Como que despertando de um estado letárgico induzido por medicamentos, ou mesmo similar à prostração que assoma após uma noite de sono profundo decorrente do consumo excessivo de álcool, Fernando abre os olhos vagarosamente, a princípio, ele não entende o que se passa, onde está, e até por uma fração de segundos, quem é. Olhando à sua volta, ele identifica, num estado ainda nebuloso, proporções métricas retangulares, bem como um nível logo acima de seu rosto, de contornos abobadados. Por um momento, indaga-se o porquê de vestir um terno em meio a flores, após breve mirada ao seu derredor, o qual agora começa a tomar formas mais tangíveis e identificáveis. É uma urna mortuária!
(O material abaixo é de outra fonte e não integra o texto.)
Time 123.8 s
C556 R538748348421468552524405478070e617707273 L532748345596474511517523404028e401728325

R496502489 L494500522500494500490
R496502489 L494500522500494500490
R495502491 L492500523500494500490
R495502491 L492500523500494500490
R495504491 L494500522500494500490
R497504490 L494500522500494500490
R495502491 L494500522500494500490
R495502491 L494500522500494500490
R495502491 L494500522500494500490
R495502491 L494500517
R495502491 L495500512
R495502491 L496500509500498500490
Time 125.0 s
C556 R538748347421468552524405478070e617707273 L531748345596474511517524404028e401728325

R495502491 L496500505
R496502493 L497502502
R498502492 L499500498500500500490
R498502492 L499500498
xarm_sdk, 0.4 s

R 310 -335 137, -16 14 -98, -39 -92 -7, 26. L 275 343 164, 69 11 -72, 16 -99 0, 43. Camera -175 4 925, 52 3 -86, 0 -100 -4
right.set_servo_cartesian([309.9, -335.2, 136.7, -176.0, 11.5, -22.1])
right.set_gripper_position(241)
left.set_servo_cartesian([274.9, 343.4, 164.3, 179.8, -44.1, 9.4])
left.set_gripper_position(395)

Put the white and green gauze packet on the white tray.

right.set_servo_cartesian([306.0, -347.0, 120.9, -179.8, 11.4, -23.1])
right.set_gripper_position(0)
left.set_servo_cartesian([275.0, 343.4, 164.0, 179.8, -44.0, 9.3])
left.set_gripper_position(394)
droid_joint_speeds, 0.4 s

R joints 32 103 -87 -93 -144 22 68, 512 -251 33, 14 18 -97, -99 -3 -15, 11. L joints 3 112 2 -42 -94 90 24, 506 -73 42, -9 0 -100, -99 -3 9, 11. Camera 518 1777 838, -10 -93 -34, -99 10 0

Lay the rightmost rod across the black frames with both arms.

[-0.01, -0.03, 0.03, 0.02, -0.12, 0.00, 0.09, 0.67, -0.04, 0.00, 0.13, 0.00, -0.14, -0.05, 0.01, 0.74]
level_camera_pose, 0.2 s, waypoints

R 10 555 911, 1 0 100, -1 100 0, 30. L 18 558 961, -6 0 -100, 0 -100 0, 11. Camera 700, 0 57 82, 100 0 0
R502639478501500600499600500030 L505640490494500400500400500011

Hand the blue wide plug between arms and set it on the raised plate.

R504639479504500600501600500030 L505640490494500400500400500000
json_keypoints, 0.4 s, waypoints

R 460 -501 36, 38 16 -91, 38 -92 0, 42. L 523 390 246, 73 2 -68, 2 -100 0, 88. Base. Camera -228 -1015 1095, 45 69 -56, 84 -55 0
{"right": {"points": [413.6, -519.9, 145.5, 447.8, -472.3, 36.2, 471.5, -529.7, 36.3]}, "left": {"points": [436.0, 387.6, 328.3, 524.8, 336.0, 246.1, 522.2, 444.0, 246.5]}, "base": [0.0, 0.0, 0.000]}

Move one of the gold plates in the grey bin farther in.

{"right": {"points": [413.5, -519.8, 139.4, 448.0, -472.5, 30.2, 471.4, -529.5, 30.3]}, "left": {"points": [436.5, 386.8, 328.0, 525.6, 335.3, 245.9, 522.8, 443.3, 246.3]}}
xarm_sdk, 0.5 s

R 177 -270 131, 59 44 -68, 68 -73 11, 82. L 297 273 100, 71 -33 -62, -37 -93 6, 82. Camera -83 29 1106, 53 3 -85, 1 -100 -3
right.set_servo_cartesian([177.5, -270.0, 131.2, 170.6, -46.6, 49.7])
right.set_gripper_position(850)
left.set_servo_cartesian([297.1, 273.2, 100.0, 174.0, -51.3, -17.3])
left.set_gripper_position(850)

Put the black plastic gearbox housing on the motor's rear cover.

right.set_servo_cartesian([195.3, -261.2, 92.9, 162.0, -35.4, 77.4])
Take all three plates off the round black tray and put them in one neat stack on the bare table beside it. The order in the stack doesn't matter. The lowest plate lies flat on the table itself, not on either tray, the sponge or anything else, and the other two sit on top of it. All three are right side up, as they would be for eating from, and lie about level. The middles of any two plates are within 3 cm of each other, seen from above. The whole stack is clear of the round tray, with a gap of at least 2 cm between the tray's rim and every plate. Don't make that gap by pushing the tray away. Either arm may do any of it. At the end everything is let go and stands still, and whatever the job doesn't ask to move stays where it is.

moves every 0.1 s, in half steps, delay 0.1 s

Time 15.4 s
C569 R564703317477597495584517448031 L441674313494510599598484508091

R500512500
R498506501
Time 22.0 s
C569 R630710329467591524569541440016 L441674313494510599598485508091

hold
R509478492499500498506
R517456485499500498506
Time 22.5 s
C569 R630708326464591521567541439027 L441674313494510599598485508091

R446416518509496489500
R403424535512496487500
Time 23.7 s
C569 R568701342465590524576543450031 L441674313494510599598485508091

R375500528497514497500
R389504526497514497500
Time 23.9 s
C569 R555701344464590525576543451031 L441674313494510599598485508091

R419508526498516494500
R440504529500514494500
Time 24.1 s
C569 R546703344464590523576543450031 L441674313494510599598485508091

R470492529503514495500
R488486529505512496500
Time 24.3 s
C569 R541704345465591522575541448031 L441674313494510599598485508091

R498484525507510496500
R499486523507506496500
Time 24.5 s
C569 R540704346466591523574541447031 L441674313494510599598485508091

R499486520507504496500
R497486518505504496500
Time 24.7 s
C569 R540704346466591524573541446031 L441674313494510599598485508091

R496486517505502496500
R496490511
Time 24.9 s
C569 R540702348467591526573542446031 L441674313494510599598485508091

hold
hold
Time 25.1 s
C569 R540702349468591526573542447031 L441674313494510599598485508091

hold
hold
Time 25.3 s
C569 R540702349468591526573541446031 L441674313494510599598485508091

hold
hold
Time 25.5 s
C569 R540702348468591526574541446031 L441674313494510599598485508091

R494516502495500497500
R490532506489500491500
Sim, um caixão, porra!!. O que antes parecia um sonho, descortina feições de pesadelo, contudo, tragicamente real. Após batidas incessantes junto à tampa de seu imposto ataúde, seguidas por gritos incessantes por ajuda, Fernando é dominado por uma calma quase que insana, consciente, como aquela trazida apenas pelo mais profundo desespero ou aceitação.

Por um minuto, ele tenta lembrar como foi se encontrar naquela situação. Ele dormira? Morrera? Era aquilo de fato um sonho, ou a transição para o outro mundo, tal qual retratada pela ficção? Não, como ateu, ele não acreditava em vida após a morte, e de toda sorte – que palavra apropriada! – aquilo tudo estava realmente acontecendo. Os gritos não poderiam ser ouvidos, nenhuma ajuda viria de tal empresa; muito pelo contrário, o oxigênio se esvairia mais rápido, antecipando uma morte, agora iminente, extremamente macabra. Mesmo em meio aquele cenário surreal, Fernando tenta se manter calmo após os frustrados brados por socorro.

Sim, ele provara o jantar preparado por Suzana, sua esposa, e após alguns minutos de conversa, o resto da noite parecia um espaço em branco...até... o seu funesto despertar. Agora ele se lembrava.. . lembrava-se da mesa de jantar, de um baque seco... e depois...a escuridão, sem dor, sem contrações, sem pensamentos. Deixe isso para lá, ele reflete, descubra uma forma de sair daqui! Ainda tomado por uma quase que anacrônica placidez, talvez por ainda não acreditar totalmente que aquilo estava de fato acontecendo, ele apalpa as vedações do caixão, nota que a tampa não está totalmente afixada – Ótimo!, a madeira é fina, não de boa qualidade – ele se pergunta por que foi enterrado em tão barato ataúde, para logo em seguida realizar a conotação bizarra de tal indagação, aliás, tal situação poderia, na verdade, ser a sua salvação.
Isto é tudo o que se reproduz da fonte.